Flat lens promises thinner, cheaper smartphone cameras

Flat lens promises thinner, cheaper smartphone cameras
Modern smartphones rely on camera systems to catch customers’ attention as much as anything else, with manufacturers competing to add as many cameras to their devices. Triple camera systems are now a norm in flagship territory, and we’ve seen quadruple and even penta-systems testing the market. Those camera systems rely on multiple lenses to create a quality image, resulting in camera bumps and periscope workarounds.
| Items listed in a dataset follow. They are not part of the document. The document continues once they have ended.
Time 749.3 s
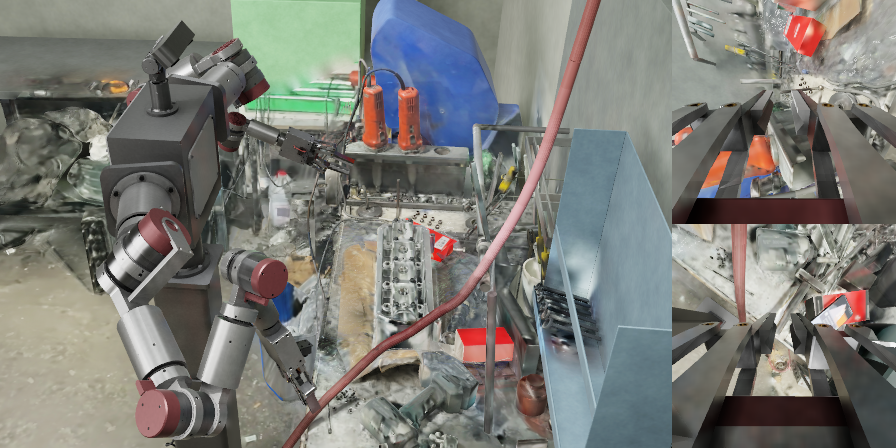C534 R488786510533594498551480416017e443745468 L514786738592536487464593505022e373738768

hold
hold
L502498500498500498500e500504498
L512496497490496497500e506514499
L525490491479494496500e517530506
A new invention from the University of Utah may change things around, as researchers have developed a flat lens with similar properties to its conventional glass stack counterparts, SlashGear reports. In order to focus light, normal lenses use a curved surface to bend light and direct it to the focal point. To get a quality image, you have to stack more lenses together. What scientists from Utah have done is develop a nanomaterial that can change light’s direction via a specific nanostructure while remaining perfectly flat. 



The current prototype uses infrared light and can focus objects six meters (20 feet) apart from each other. Researchers plan to adapt their invention to use visible light and work at larger distances while ensuring that the lens is easy to be mass-produced. If they succeed, we might see thinner, lighter, and cheaper smartphone cameras, but a retail product is probably still years away.